15 Temmuz gecesinin ilk saatlerinden itibaren işareti verilip hemen ardından başlatılan ve OHAL KHK’ları ile alabildiğine hızlandırılıp yaygınlaştırılan tasfiye, açığa alma, ihraç, gözaltı ve tutuklamalar evvelce hiç benzeri görülmemiş boyutlara ulaşırken, mağduriyetler konusu da ister istemez gündeme geldi.
On binlerce insanın neyle itham edildiklerini dahi bilmeden, savunmaları da alınmadan suçlu muamelesine tâbi tutulması bir yere kadar “darbecilerle hesaplaşma” iddiasıyla açıklanmaya çalışıldıysa da, kısa sürede mızrağın çuvala sığmadığı noktaya gelindi.
“Herşey hukukun içinde ve hukuka uygun olacak; intikam ve rövanş duygusuyla hareket etmeyecek, adaletten ayrılmayacağız; kılı kırk yarıp kurunun yanında yaşın da yanmasına izin vermeyeceğiz” diyen iktidar, feryatlar ayyuka çıkınca, yapılanları tekrar gözden geçirme sözü vermek zorunda kaldı.
Bunda, operasyonların iktidara, hattâ Saraya yakın adreslere dayanması da etkili oldu. Erdoğan’ın “At izi it izine karıştı, yaftalamak doğru değil” çıkışının altında yatan sebep buydu.
Sonuçta açığa alınanların ve ihraç edilenlerin itirazlarını incelemek üzere komisyonlar oluşturuldu. Başbakan Yardımcısı Canikli’nin ifadesiyle “çok çok az” da olsa tesbit edilen bazı mağduriyetler için telafi yolu aralandı.
Ama kamuoyunda, gerçekte mağduriyetlerin “çok çok az” değil, “çok çok fazla” olduğu yönünde bir kanaat oluştu. Bunu önlemek ve daha fazla yayılmasını engellemek için bu defa “Mağdur falan yok, mağduriyet edebiyatı yapılıyor” söylemlerine başvuruldu.
Ama bir taraftan da, “Artık imzasız ihbarlar işleme konulmasın” genelgesi yayınlamak, “İtirafçı olur ve örgütü deşifre edecek bilgiler verirseniz ihraç da etmeyiz, serbest de bırakırız” mesajları vermek gibi adımlar atıldı.
Aynı şekilde, “yanlışlıkla” ihraç edildiği anlaşılan “çok çok az” sayıdaki memurun göreve iadesi gündemde.

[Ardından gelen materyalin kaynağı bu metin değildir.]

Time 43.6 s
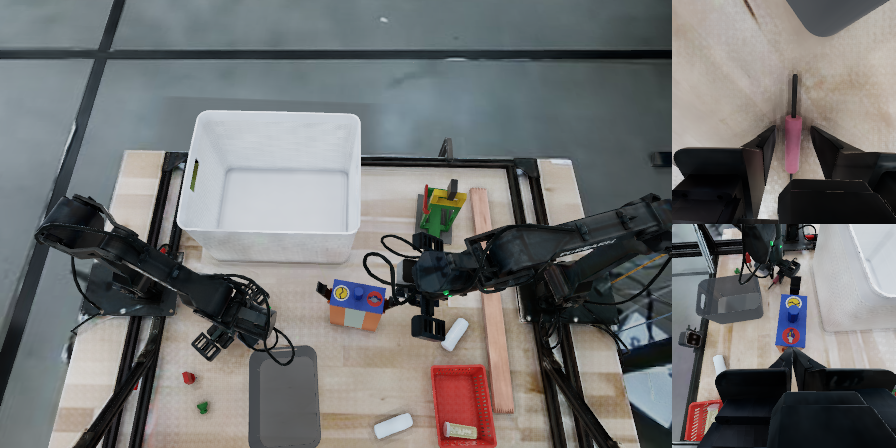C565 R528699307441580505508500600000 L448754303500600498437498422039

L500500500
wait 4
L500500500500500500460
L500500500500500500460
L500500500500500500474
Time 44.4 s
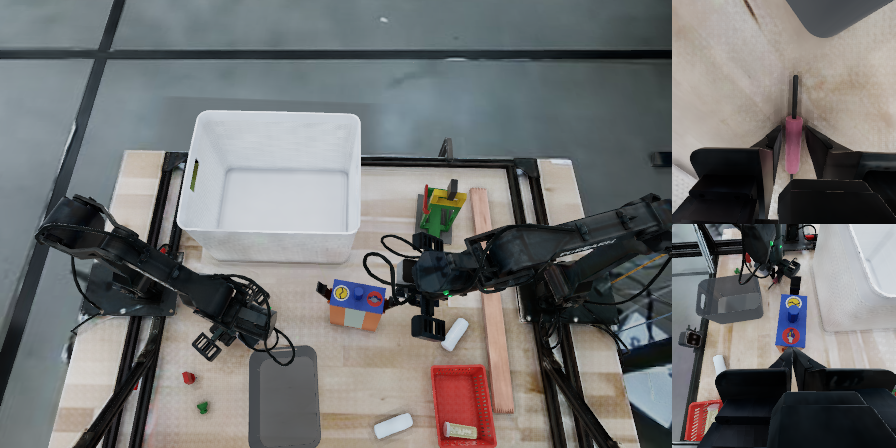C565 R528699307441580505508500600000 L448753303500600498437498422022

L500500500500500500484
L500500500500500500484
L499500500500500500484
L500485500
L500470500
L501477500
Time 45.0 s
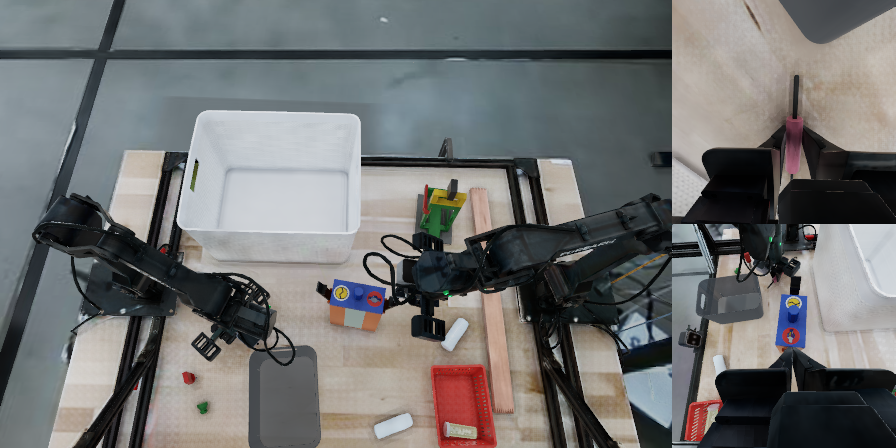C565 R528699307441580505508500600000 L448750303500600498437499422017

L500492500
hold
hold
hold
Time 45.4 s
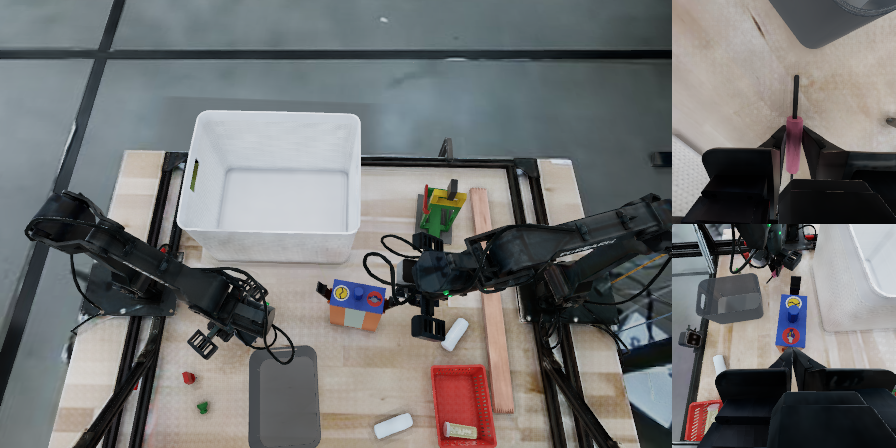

Bir diğer adım, ihraç edilenlere yargı yolunun açılması. Bu yolun kapatılması zaten başlı başına ağır bir hukuk ihlaliydi. Ama açılacağından söz edilmesi de AB’den gelen eleştirileri savuşturup doğrudan AİHM’e gidecek davaların önünü kesme hesabıyla irtibatlandırılıyor, yapılan işe gölge düşürüyor.
Darbeyle ilgilerini ispatlayacak bir delil olmadığı halde aylardır tutuklu olanların dramı ise hâlâ devam ediyor.
Darbeciler için “mağduriyet edebiyatı” yapan varsa “ihanet”le suçlanabilir. Darbeyle hiç ilgisi yokken mağdur edilen “istisna”lar ne olacak?
“Halkın hayır deme geleneği yok” diyen Adil Gür’e: 25.9.88’de halkın % 65’i, “Yerel seçimler bir yıl öne alınsın” diyen Özal’a hayır demişti.